CINDERELLA MAN - UNA RAGIONE PER LOTTARE

New Jersey, 1932. Picchia vistosamente meno l'immigrato irlandese Jim Braddock (Russell Crowe), che un tempo tra i pesi massimi non aveva avversari visto che li mandava tutti ko.
Finchè, dopo una serie di importanti vittorie, una frattura alla mano destra interrompe la carriera e il sodalizio con l'amico manager Joe Gould (Paul Giamatti).

Che anno maledetto il 1929: dopo esser finito nell'ombra Wall Street precipita e quindi addio risparmi.

Mia cara moglie Mae (Renée Zellweger), non ti preoccupare, manterrò te e i nostri tre bambini in qualsiasi modo, anche scaricando i sacchi al porto.

Poi la fortuna gira e rimette i guantoni: caspita è proprio quello imbattibile di prima. Ma la riemersione ha dell'incredibile: nel 1935 combatte per il titolo mondiale dei pesi massimi e liquida il temibile (aveva già due morti a suo carico sul ring) Max Baer, vendicando anche Carnera.

Occhio, ragazzo, arriva Joe Louis.

CINDERELLA MAN - UNA RAGIONE PER LOTTARE è un appassionante ed emozionante melodramma sentimental-sportivo, ispirato alla storia vera di James J. Braddock, che racconta la vita straordinaria di un pugile diventato un eroe nazionale.

Ron Howard dirige un perfetto, per un un ruolo come questo, Russell Crowe. L'attore australiano offre al suo protagonista non solo una fisicità straordinaria ma anche la vasta gamma di espressioni di cui è capace (sorride poco ma mena tanto).

E' il nucleo del film è il tema del 'non mollare' in un'epoca della storia americana che ha più di un punto di contatto con quella contemporanea: la Grande Depressione.

Un Dio, patria e famiglia innanzitutto, poi vengono i pugni.

James J. Braddock ne diviene un simbolo popolare perché non dimentica le proprie origini e conosce la miseria economica. Che non coincide mai con il degrado morale. I suoi valori sono saldi così come salda è la consapevolezza che nel Grande Paese non tutto è davvero 'grande'.
Il sottoscala in cui vive la famiglia di un uomo che ogni giorno deve cercare un lavoro precario è il luogo a cui tornare ogni giorno per fingere magari un'improvvisa inappetenza per dare più cibo ai propri figli. La boxe diventa così, ancora una volta ma con più intensità che in altri casi, un'occasione cinematografica per parlare del riscatto umano per non far dimenticare ciò che fa di un essere umano un 'uomo'.
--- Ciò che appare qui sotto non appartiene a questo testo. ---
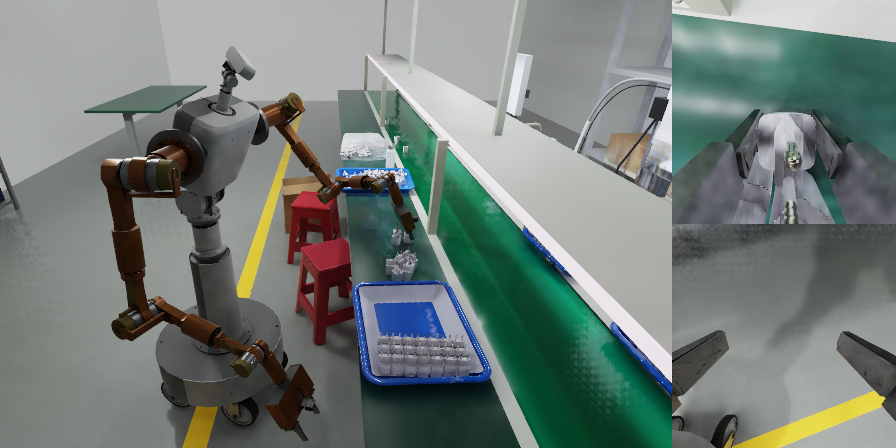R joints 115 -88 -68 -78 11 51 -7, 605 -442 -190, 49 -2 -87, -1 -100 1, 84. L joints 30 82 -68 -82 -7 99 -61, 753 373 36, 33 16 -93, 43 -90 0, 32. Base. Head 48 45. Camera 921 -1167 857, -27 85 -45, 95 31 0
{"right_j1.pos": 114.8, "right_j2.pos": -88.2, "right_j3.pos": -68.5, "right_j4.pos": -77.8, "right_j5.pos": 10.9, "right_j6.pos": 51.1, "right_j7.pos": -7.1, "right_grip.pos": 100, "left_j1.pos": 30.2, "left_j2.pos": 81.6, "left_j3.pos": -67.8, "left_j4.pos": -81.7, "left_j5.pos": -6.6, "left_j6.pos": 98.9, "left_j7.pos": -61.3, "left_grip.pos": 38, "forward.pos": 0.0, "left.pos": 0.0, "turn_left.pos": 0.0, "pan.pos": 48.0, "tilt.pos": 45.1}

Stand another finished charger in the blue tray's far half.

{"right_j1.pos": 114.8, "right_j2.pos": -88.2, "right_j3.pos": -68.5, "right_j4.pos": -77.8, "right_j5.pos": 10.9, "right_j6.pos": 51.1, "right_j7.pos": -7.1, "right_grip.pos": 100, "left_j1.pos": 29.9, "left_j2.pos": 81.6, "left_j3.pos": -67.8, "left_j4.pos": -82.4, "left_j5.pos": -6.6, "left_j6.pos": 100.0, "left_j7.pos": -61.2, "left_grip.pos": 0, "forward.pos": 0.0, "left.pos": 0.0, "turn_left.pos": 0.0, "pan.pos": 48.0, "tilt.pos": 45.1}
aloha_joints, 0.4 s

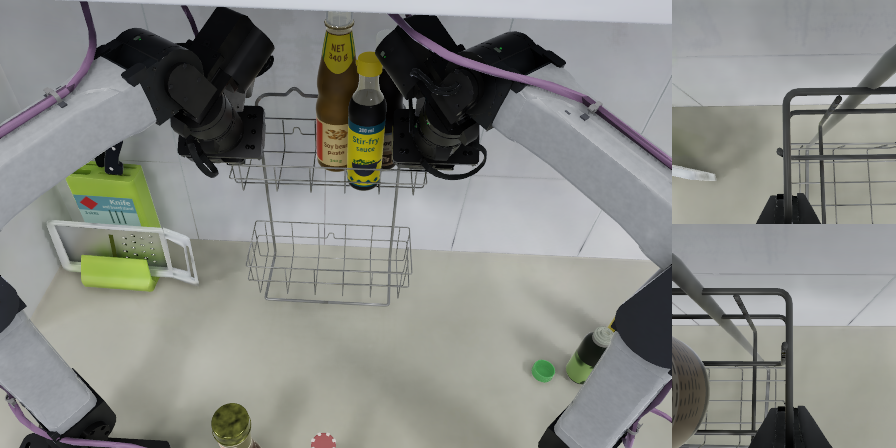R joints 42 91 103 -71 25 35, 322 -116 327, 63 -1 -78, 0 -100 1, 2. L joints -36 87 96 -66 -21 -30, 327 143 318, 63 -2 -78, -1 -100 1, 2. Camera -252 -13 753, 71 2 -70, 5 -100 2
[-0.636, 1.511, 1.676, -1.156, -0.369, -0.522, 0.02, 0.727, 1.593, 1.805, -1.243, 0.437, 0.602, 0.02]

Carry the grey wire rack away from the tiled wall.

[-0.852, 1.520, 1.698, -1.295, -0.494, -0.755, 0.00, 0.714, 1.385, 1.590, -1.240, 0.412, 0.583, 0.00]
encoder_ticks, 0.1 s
Si osservi la scena in cui James saluta i figli prima di lasciarli per l'incontro che potrebbe costargli la vita. Dà una carezza ai due più piccoli e la mano al figlio maggiore. Subito anche quello immediatamente più giovane gli tende la propria per affermare la propria 'crescita' e assunzione di responsabilità. Potrebbe essere (questa come altre) una scena di un film del passato. Ma non stona, non è retorica, commuove.

Perché, fortunatamente, c'è ancora il grande cinema che intrattiene senza far rinunciare a pensare.